Codex compatibility is plan-19 / Phase 1A and is already implemented locally. Next priorities from the recovery plan:

  1. Phase 0: branch/freeze and route GitHub issues/PRs to recovery blockers.
  2. Phase 1: setup/install survival.
    • Add dependency health for Claude CLI, Bun, uv/uvx, plugin hard deps, and provider key state.
    • Runtime missing Claude CLI becomes setup_required, not retry spam.
    • Runtime missing uvx disables vector search, but SQLite capture/search continues.
    • Replace Bun.randomUUIDv5 in src/services/telemetry/backfill.ts.
  3. Phase 2: Chroma lifecycle reliability.
    • Prefer uvx --from chroma-mcp==<pin> chroma-mcp.
    • Split prewarm timeout from MCP handshake timeout.
    • Capture bounded stderr on connect failure.
    • Treat backoff/unavailable as "not synced yet", not user-flow throws.
  4. Phase 3: observer output and quota pause.
    • Drop non-XML/prose instead of poison-respawn.
    • Pause on quota/weekly-limit messages without losing pending work.
  5. Phase 4: Gemini request envelopes and platform-namespaced session identity.
  6. Phase 5: Chroma backfill malformed JSON tolerance.

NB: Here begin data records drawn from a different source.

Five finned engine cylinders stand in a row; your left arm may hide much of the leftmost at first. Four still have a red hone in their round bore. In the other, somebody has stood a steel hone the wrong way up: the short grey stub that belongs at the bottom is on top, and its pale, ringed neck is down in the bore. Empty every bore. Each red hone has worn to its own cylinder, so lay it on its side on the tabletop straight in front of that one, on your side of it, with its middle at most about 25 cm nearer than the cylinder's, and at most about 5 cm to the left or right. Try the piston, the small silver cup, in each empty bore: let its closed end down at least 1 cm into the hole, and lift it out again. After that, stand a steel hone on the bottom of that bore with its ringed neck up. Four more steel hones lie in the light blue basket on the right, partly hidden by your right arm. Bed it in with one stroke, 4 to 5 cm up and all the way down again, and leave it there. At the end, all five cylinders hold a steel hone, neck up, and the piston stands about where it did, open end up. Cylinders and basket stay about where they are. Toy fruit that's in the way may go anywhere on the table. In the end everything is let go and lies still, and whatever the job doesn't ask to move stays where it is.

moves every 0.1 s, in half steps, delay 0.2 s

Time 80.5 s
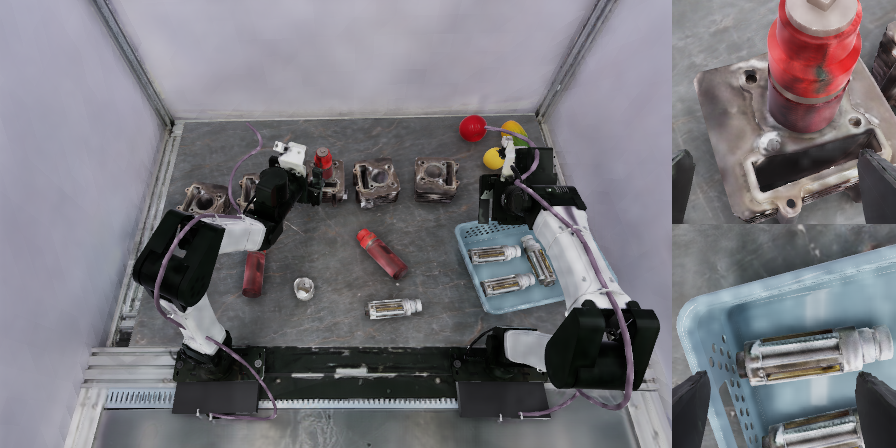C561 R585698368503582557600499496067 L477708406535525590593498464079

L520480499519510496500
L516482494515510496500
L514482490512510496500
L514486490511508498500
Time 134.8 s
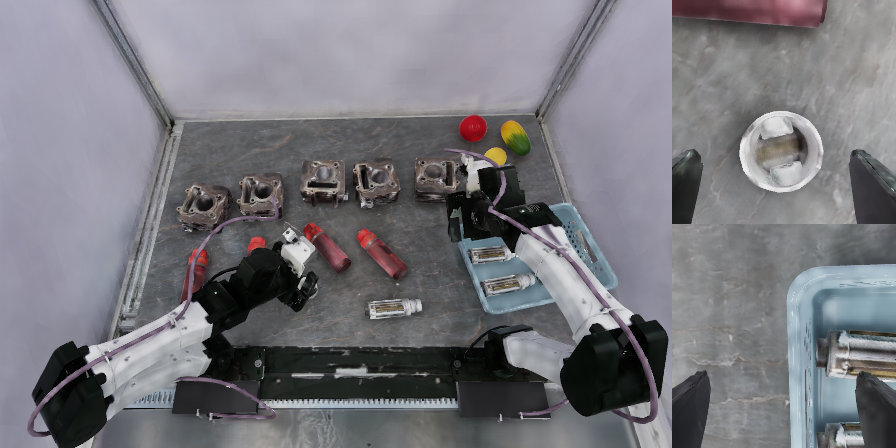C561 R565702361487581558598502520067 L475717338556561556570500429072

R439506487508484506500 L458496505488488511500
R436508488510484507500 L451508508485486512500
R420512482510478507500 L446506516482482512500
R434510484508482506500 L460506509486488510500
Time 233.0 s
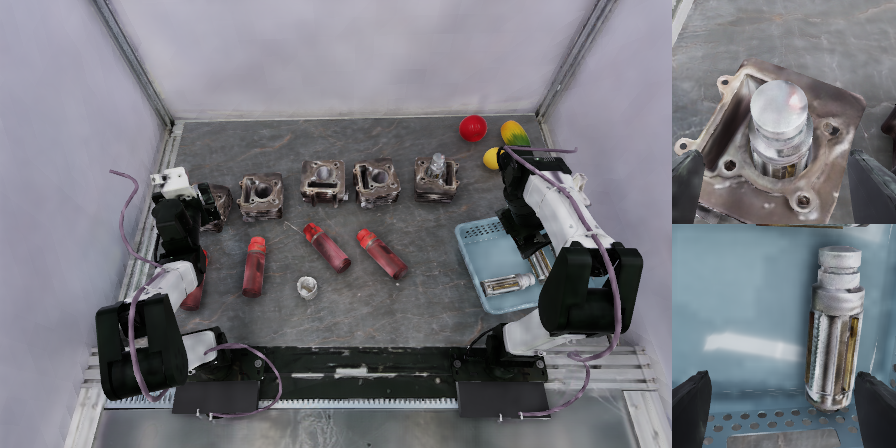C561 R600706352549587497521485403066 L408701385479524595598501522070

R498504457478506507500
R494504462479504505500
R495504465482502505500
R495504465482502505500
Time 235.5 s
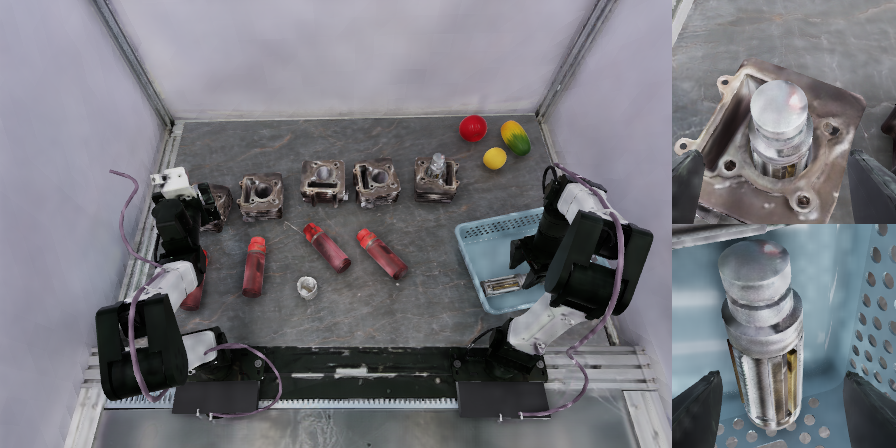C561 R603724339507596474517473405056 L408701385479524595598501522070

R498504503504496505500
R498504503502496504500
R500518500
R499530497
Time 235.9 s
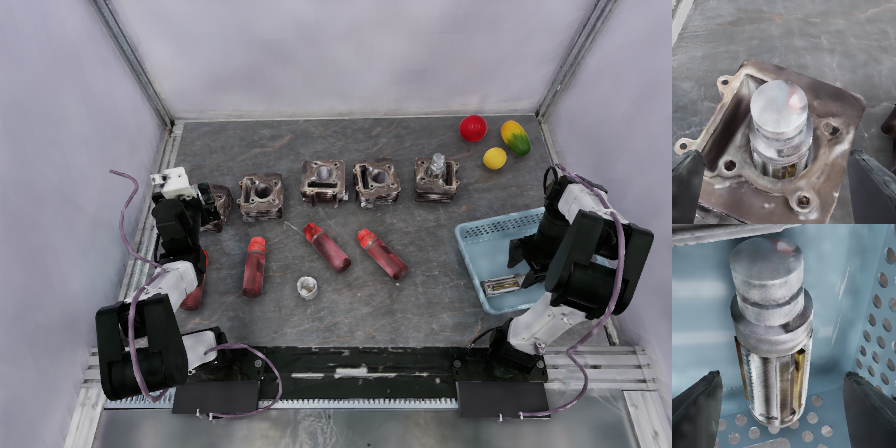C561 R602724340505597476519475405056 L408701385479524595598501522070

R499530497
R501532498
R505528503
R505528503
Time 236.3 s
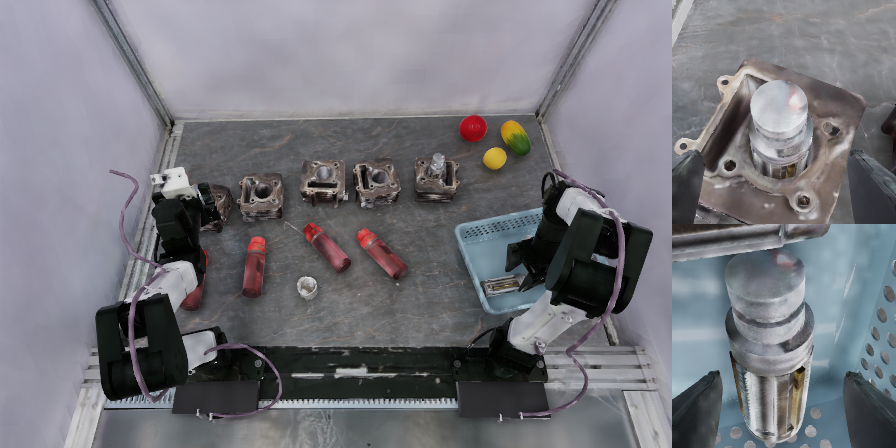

Do not spend time on new providers, broad refactors, or feature bundles unless they directly unblock one of the recovery blockers.

GitHub / Report Context

The plan was built from:

text
Attached PostHog report:
/Users/alexnewman/.superset/host/e7c5cb1f-3f94-4b7b-b6b7-37a97d3b4a51/attachments/08a4bcfe-650a-4094-a534-815c15b67701/08a4bcfe-650a-4094-a534-815c15b67701.json

GitHub snapshots:
/tmp/claude_mem_open_issues_full.json
/tmp/claude_mem_open_prs.json

High-impact report categories:

  • Claude executable not found.
  • uvx not found.
  • Bun.randomUUIDv5 not a function.
  • Chroma 30s timeout.
  • MCP -32000 Connection closed.
  • Chroma backoff throws into sync.
  • Gemini 400 bad request.
  • Platform source conflict.
  • JSON parse error with Chinese/non-JSON strings.
  • Observer poison/respawn loop.

Codex-specific blockers:

  • #2972 / #2947: Codex refuses to load hooks config.
  • #2975 / #2871: Codex rejects hook output.
  • #2962 / #2941 / #2914: Codex/Windows spawn contract regressions.

PRs to consolidate from the plan:

  • #3039 partial dependency install survival.
  • #3033 UTF-8 BOM settings readers.
  • #3018 proxy env preservation.
  • #3028 observer poisoned respawn fix.
  • #2920 Chroma uvx prewarm.
  • #2880 Chroma uvx --from.
  • #2887 bundle zod.
  • #2849 SQLite busy timeout.
  • #2953 Codex compatibility, if it still rebases cleanly.
  • #2945 Windows hook install spawn/PATH fixes, if still needed.

Operating Constraints

  • Keep edits scoped to recovery blockers.
  • Preserve user changes and untracked plan files.
  • Use rg for search.
  • Use apply_patch for manual file edits.
  • Do not use destructive git commands.
  • Verify with focused tests before broad tests.
  • For generated bundles, ensure only required bundle artifacts remain modified.